Levon Kirkland earns MVP honors as Mountaineers' Heisman Finalist did not know what hit him
By mid-season in 1989, Clemson’s opportunity to win a fourth consecutive ACC Championship had slid through the cracks. Losses to upstarts Duke and Georgia Tech, knocked the Tigers out of the running for a championship.
At 5-2, the players called a meeting with head coach Danny Ford and expressed their concerns and asked the coaches if they could just go back to playing football and having fun. So, that is what they did.
The Tigers went on to win the final four games of the regular season by outscoring NC State, Wake Forest, North Carolina, and Duke by a combined margin of 154-23. After its 45-0 win over rival South Carolina to close the regular season, No. 14 Clemson accepted a bid to play 17th-ranked West Virginia in the 1989 Gator Bowl, which was played on December 30, 1989.
The Mountaineers were led by Heisman Trophy Finalist Major Harris, who the year before took West Virginia to the national championship game. Harris was a dynamic dual-threat quarterback who was decades ahead of his time.
Harris came into the Gator Bowl ranked eighth nationally in total offense and ninth in passing efficiency.
“He was second in the Heisman running at the time. As a player, you always have pride and you want to play well,” former Clemson linebacker Levon Kirkland said. “Another thing is when somebody keeps telling you how good another guy is … and that is what we heard for two whole weeks. How good Major Harris was. It was almost impossible to stop him and blah, blah, blah.”
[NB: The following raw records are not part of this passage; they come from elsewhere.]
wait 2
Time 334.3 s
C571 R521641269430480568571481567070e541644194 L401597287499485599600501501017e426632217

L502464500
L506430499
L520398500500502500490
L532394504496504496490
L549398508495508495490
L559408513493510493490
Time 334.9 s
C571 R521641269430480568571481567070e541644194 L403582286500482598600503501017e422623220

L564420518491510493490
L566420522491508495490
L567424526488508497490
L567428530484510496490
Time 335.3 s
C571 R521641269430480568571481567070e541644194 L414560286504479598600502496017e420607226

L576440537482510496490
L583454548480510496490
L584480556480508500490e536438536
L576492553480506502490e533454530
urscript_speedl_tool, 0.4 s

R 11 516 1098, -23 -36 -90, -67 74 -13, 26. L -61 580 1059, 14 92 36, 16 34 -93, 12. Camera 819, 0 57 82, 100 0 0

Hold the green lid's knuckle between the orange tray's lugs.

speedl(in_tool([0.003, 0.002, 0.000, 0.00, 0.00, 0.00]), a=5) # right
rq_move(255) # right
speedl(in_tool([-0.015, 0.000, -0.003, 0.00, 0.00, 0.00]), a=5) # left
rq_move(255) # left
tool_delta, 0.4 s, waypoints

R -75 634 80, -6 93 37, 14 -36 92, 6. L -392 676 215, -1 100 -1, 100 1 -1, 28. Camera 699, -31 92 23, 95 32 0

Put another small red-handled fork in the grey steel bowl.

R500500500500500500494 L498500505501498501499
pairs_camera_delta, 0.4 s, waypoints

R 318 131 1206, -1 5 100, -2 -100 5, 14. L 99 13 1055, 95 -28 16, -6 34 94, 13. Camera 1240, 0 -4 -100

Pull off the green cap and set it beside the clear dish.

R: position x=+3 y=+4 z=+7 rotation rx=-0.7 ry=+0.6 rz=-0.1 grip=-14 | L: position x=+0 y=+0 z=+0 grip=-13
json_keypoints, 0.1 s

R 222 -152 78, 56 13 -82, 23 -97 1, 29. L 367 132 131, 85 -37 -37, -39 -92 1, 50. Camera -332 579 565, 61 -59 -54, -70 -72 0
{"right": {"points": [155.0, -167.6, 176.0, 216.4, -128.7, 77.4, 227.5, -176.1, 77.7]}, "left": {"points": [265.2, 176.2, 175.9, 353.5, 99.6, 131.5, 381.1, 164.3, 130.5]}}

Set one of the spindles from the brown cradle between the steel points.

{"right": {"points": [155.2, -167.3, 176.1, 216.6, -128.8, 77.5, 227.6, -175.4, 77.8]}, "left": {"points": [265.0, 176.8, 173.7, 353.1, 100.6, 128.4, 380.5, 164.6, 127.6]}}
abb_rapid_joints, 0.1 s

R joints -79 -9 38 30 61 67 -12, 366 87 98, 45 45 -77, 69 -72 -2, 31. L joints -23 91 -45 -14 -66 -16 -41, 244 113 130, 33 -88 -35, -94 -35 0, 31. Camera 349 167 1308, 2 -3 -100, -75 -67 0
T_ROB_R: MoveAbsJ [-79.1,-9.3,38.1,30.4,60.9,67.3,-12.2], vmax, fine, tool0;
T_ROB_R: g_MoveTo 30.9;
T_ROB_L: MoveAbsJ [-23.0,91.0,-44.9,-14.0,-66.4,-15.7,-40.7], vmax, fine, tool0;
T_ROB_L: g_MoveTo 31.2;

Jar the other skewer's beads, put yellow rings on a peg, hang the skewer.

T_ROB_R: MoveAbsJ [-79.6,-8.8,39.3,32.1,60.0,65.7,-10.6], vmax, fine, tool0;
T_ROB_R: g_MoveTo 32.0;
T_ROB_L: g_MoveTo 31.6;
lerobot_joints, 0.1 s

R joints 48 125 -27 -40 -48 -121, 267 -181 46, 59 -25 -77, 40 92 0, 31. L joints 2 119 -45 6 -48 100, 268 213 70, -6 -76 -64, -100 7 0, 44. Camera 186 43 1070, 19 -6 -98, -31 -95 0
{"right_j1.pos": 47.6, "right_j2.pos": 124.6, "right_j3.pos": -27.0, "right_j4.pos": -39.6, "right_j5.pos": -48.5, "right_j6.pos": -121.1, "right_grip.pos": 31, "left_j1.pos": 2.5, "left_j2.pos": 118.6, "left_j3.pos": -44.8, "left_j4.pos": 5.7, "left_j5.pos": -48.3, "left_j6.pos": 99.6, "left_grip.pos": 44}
The Clemson defense was mad. They felt like they were one of the best defenses in the country and no one was giving them respect for how good they were.
In 1989, Clemson’s defense was one of the best in the country. They allowed just 263.3 yards per game and teams averaged just 96.6 yards on the ground. They gave up just 11.5 points per game.
The Tigers’ defense was tired of hearing about how great Major Harris was and how they would not be able to stop him.
“We just kind of looked at him and said, ‘They don’t know who we are. The nation does not know who we are. They don’t understand how good we are,’” Kirkland said. “We basically knew, as long as we rushed our lanes, we could contain this guy. We felt like we had an overall defense that he was ‘the guy’ and he was dangerous, but if we rushed him the right way, we could easily defeat him and that is what we did.”
That is what they did, though it did not start out that way.
With Harris leading the way, West Virginia took its opening possession and marched 96 yards for a touchdown. Harris picked apart the Tigers’ defense and capped it with a 12-yard touchdown pass to wide receiver James Jett.
“They got that first drive on us and we kinda settled down,” Kirkland said.
Clemson’s defense took over the game is what they did. The Mountaineers managed just 141 yards of total offense the rest of the night.
Kirkland, the game’s MVP, led the Tigers with nine tackles, a five-yard sack, a caused fumble and three quarterback pressures.
“After that, once I got that first sack on him, we just started rolling. They just could not match our speed at the time,” said Kirkland, who was added to Clemson’s Ring of Honor at Death Valley last fall.
While the defense was controlling the game, the offense got going too. The Tigers scored 10 points in the second quarter thanks to a Chris Gardocki 27-yard field goal and later got a one-yard Wesley McFadden touchdown with 2:54 to play before halftime.
In the fourth quarter, Clemson took control of the game when Joe Henderson went in from four yards out with 11:43 to play and then a couple of possessions later defensive tackle Chester McGlockton stripped sack Harris and recovered the loose ball in the end zone for a touchdown with 8:08 to go.
Gardocki added a 24-yard field goal with 3:16 to play to finalize the Tigers’ 27-7 victory.
As for Harris, Clemson’s defense forced him to fumble three times in the second half. He was sacked several times and was hit all night. The Heisman Finalist had the worst game of his college career, completing just 11-of-21 passes for 119 yards and rushing 11 times for 17 yards.
Harris turned the football over four times in all, while the West Virginia offense was held to 237 total yards.
“We beat him up,” Kirkland recalled. “I remember one time, Wayne slammed him to the ground. One time he sprinted all the way to the right and then he came back and I was waiting on him and I was like, ‘Once he throws this ball, I am going to unload on him.’
“So. I just kept my feet chopping. I had a nice little angle on him, so he could not get away. He came at me and he kind of hesitated and threw it. Once he threw it, I am like, Bam! I laid into him and I think later he said, ‘I think that is the hardest I had ever been hit in my life.’ He was not used to another defense playing the way we did and getting after him the way we did.”
Clemson finished the 1989 season with a 10-2 record, the program’s third straight, and ranked 12th in the final AP Poll. It turned out the 1989 Gator Bowl was the last game Ford coached at Clemson.